Continuous batching is vLLM's core innovation. It lets the server merge requests from multiple concurrent clients into one paged-attention pass, instead of processing them serially. Three concurrent warmup calls in a Promise.all (acp-bridge/src/index.ts line 1320) hit the backend at the same millisecond. On a vLLM deployment that hit means one scheduling pass, one paged-attention kernel invocation, one set of register allocations, and three prefix-cached system prompts registered at once. A sequential warmup on the same hardware would be 3x the scheduling overhead. Fazm did not design the pre-warm with vLLM in mind; it did it for perceived latency on the Mac. But it happens to be exactly the workload shape vLLM's April 2026 defaults expect.

It trims latency. HTTP/2 multiplexing means the same socket carries many concurrent inflight requests without head-of-line blocking, and binary framing is a few hundred microseconds cheaper per message than JSON-over-HTTP/1.1. For a 3-session Fazm warmup doing Promise.all(session/new) over a local TCP socket to vLLM, the round-trip savings are real but small.

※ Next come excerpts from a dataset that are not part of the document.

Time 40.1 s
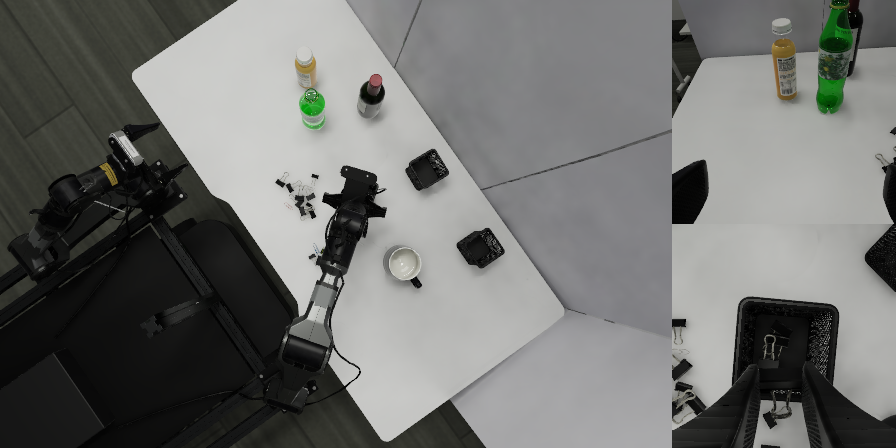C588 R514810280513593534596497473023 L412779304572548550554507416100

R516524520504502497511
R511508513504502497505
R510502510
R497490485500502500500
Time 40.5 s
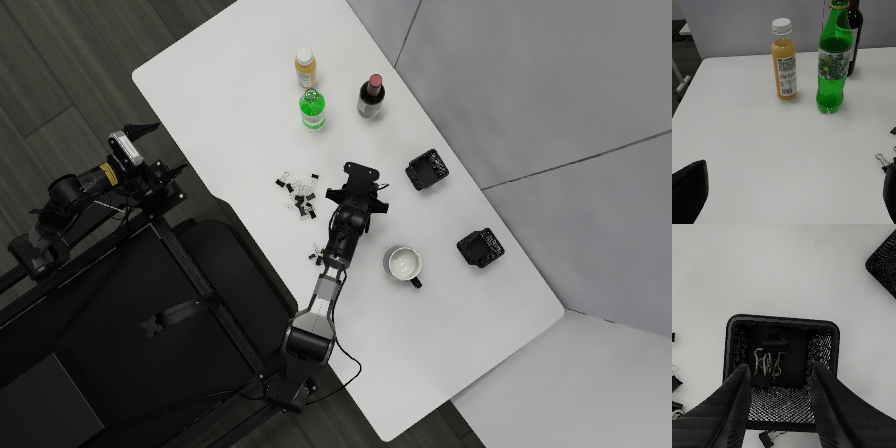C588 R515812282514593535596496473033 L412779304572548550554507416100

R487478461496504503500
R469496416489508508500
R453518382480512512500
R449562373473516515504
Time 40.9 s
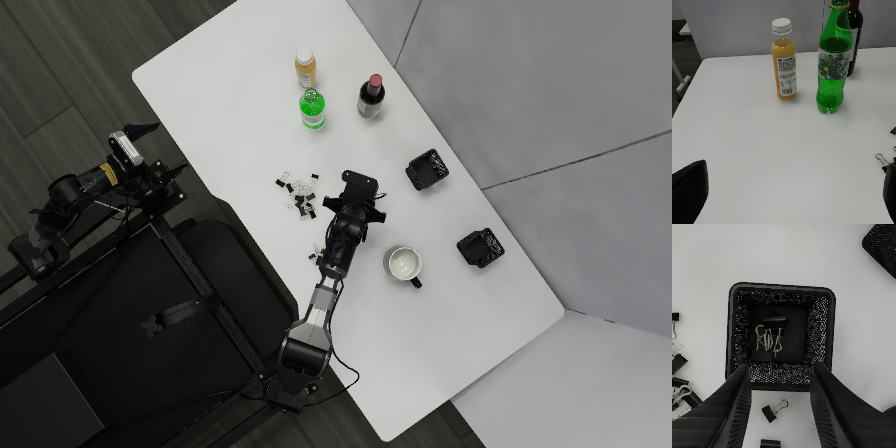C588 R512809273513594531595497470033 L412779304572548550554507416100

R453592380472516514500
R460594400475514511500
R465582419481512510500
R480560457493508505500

The larger architectural point is that gRPC makes multi-session concurrency cheap enough that adding more sessions (say, one per Mac app being watched) becomes viable. The pre-warm already handles N sessions, not just three.

Yes. Three greps close the loop. rg -n "Promise.all" acp-bridge/src/index.ts locates the parallel session/new at line 1320. rg -n "We extract only text items" locates the comment at line 2273 above the two-branch filter. rg -n "MAX_IMAGE_TURNS" locates the per-session screenshot cap at line 793. rg -n "image-responses" locates the Playwright MCP flag at line 1033. Four lines, zero install.

They describe the server as if it runs in a vacuum. It does not. Continuous batching, PagedAttention, prefix caching, and the async scheduler default are all multipliers on a workload shape, not unconditional wins. A screenshot-agent workload violates every precondition: per-turn input is enormous (350K tokens of base64), prefixes churn every turn (because every turn's leading tool-trace is different), and there is no room for batching because every request is already CPU-bound on decoding base64. Fazm's client-side architecture solves the workload-shape problem. The server features in v0.18 and v0.19 then land at their specified throughput. Without the client side, the release notes are a checkbox, not a capability.